The whole thing puzzled me. For Basil said nothing, but looked dejected and beaten, somehow. And yet he had always believed that women should vote.
We found Poppy in her studio, but Viv's workroom below was empty and the door into the passage stood open. His desk was orderly and his pens in a row. It looked queer. Poppy was painting, standing before a huge canvas and looking very smeary; she gave me a cheek to kiss, and she was thin! Positively thin!
"You're looking very fit, Maggie," she said, without a smile. "We've missed her, haven't we, Basil?"
Basil grunted something. Suddenly it occurred to me that he and Poppy hardly glanced at one another, and that he was still holding his hat and gloves. Their constraint, and Viv not around and everything—I was very uncomfortable. Of course, if Basil cared for Poppy and I used to think he did, and if Vivian had found it out—
"No, thanks, Poppy," said Basil, "I'll—I'll drop in again."
"Crumpets for tea!" said Poppy. They'd engaged the cook for her crumpets.
"Thanks awfully," Basil muttered and having said something about seeing me again very soon, he got out. I stared after him. Could this be Basil the arrogant? Basil the abject? This brooding individual who did nothing but stare at me as if he were trying to work something out!

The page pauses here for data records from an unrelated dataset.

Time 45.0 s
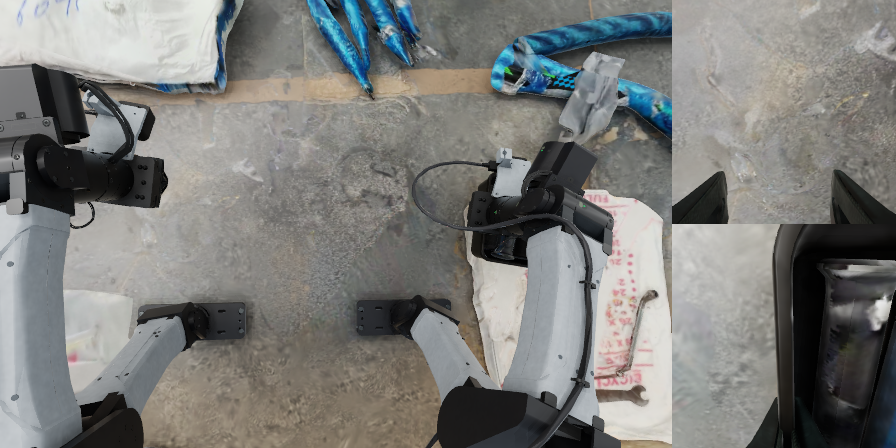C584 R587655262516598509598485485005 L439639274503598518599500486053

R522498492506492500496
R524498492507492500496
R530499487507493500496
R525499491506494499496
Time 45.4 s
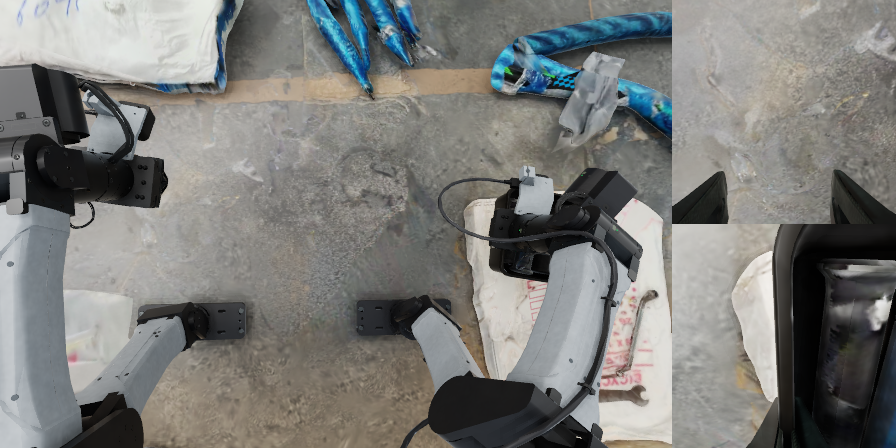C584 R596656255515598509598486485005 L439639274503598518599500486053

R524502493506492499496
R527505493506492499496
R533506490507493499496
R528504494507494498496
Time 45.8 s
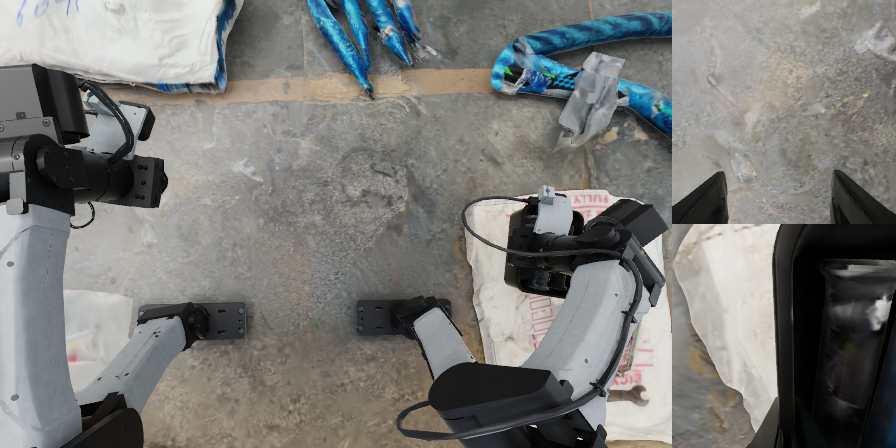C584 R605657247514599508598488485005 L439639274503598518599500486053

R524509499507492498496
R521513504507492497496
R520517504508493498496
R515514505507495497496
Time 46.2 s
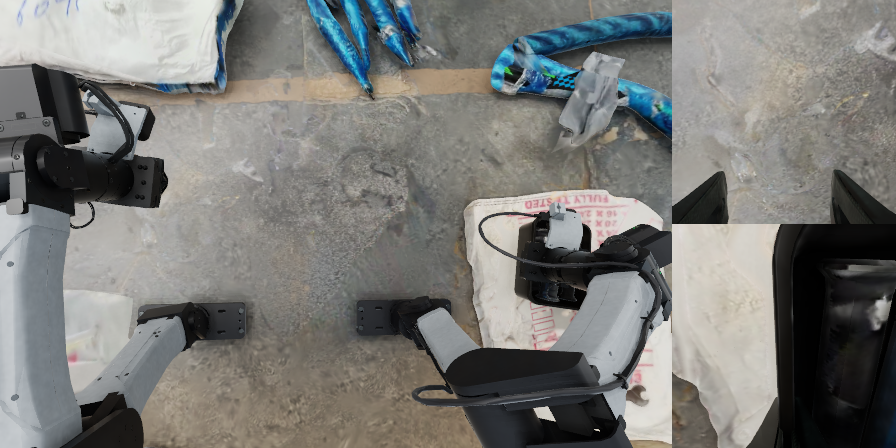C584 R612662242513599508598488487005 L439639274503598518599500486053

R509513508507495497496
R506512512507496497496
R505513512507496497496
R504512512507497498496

Poppy came over to me, with her fists in the pockets of her painting apron, and looked down at me.
"Frightened, like all the rest!" she said. "They say I'm responsible for hundreds of broken engagements! They made the law themselves, and now, when they see it in operation, they squeal."
It came over me then; Poppy's strained eyes, and her painting without a cigarette, and Basil looking so queer.